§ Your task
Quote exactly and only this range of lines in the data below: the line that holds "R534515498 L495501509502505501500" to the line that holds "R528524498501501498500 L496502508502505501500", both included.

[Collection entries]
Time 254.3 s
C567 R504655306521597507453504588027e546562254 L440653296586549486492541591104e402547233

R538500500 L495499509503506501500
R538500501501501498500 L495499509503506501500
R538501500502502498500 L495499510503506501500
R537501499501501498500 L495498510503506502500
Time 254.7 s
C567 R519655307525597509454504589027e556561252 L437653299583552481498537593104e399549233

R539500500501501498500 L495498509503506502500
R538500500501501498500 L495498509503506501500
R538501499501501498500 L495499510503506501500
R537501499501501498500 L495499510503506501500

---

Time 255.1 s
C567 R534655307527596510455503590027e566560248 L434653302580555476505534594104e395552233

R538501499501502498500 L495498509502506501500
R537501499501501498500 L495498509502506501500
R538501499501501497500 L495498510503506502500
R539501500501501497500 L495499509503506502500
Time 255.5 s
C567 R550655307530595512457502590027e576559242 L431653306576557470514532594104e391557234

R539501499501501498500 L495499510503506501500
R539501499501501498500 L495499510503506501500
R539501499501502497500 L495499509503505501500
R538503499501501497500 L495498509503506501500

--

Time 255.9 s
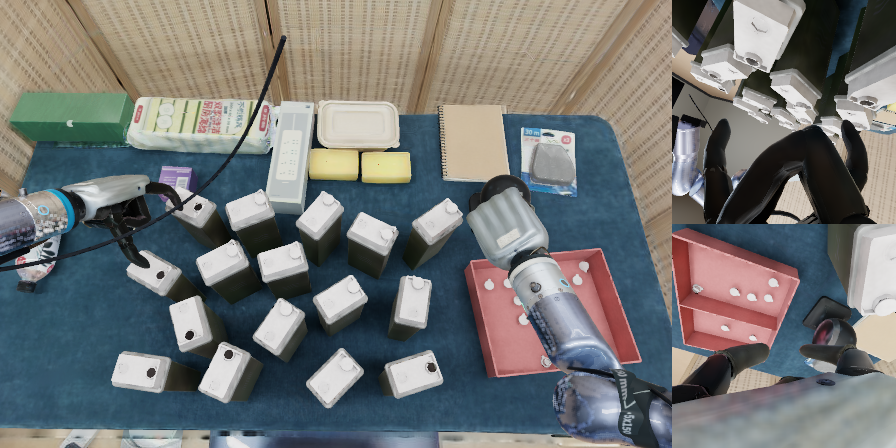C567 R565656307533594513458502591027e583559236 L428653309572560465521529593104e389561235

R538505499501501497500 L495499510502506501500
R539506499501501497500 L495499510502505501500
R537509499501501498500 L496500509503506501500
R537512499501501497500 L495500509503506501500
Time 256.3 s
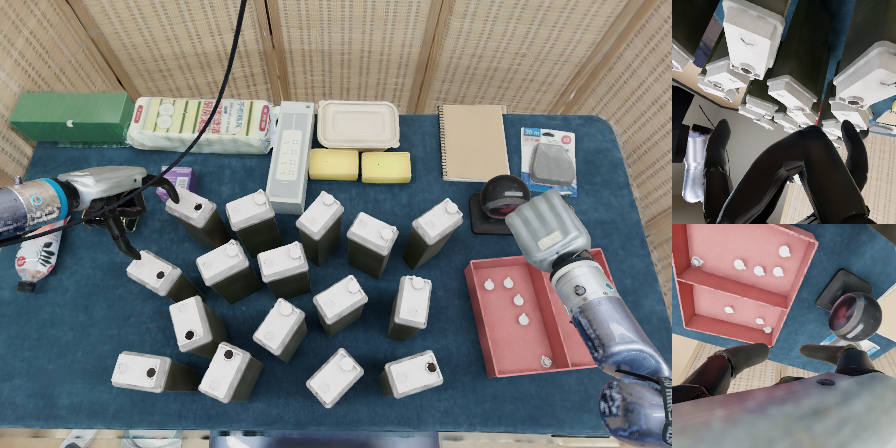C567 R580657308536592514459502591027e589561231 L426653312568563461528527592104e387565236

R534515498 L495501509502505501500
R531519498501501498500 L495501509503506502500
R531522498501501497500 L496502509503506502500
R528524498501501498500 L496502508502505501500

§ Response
R534515498 L495501509502505501500
R531519498501501498500 L495501509503506502500
R531522498501501497500 L496502509503506502500
R528524498501501498500 L496502508502505501500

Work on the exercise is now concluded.